Ob das gelingt, wird der Markt mit Skepsis begleiten. Die Short-Quote lag zuletzt bei rund 8,8 Prozent — ein deutliches Signal, dass ein Teil der Marktteilnehmer die Erholung noch nicht für gesichert hält. Die Aktie notiert knapp unter 3 Euro und damit fast 50 Prozent unter ihrem 52-Wochen-Hoch von 5,84 Euro aus dem Mai 2025.
Führungswechsel und Quartalstermin
Parallel zur strategischen Neuausrichtung steht auch ein Wechsel an der Aufsichtsratsspitze an. Dr. Louis Hagen scheidet aus dem Gremium aus; Jan Kupfer soll auf der Hauptversammlung am 21. Mai 2026 als neuer Vorsitzender gewählt werden.

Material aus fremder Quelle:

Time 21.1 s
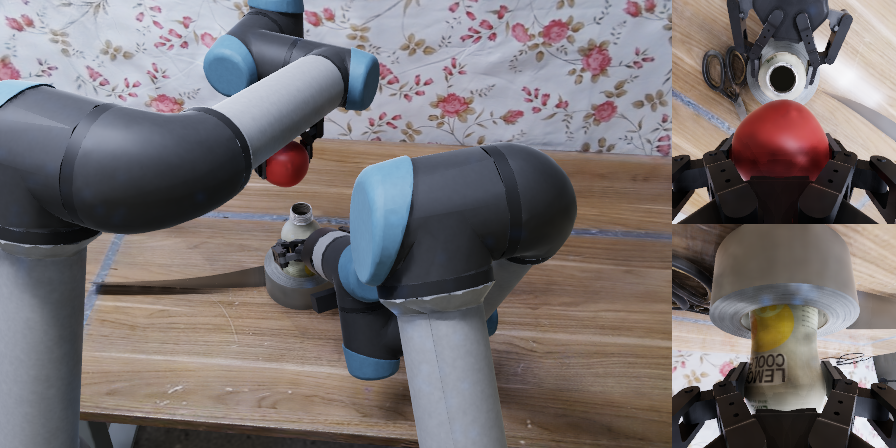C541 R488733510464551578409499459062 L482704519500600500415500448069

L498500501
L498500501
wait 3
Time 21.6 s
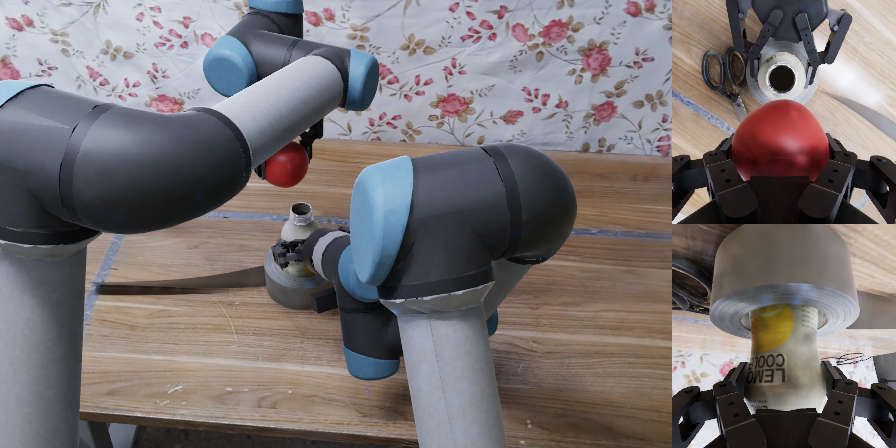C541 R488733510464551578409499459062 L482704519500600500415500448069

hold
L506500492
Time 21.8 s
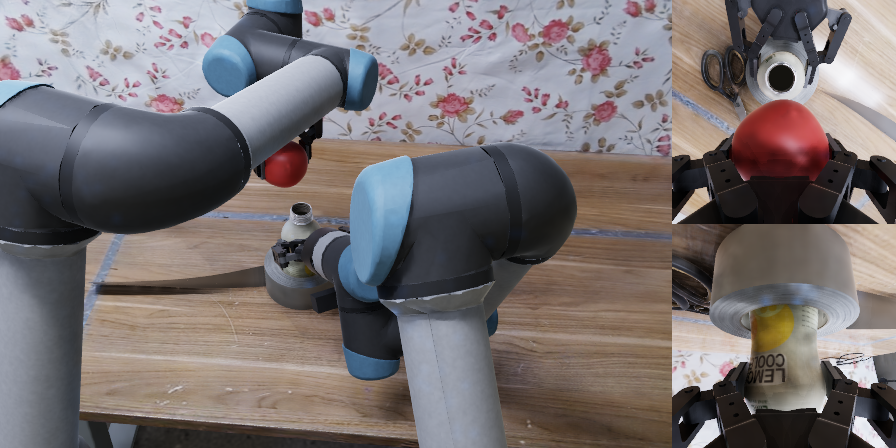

Bereits am 12. Mai — neun Tage vor der Hauptversammlung — legt die Bank die Zahlen für das erste Quartal 2026 vor. Diese werden zeigen, ob die Prognose für das Gesamtjahr auf solidem Fundament steht oder ob das Management erneut nachjustieren muss. Das eigentliche Ziel, die volle Profitabilität bis 2028 zu erreichen, bleibt der langfristige Maßstab für den Umbaukurs.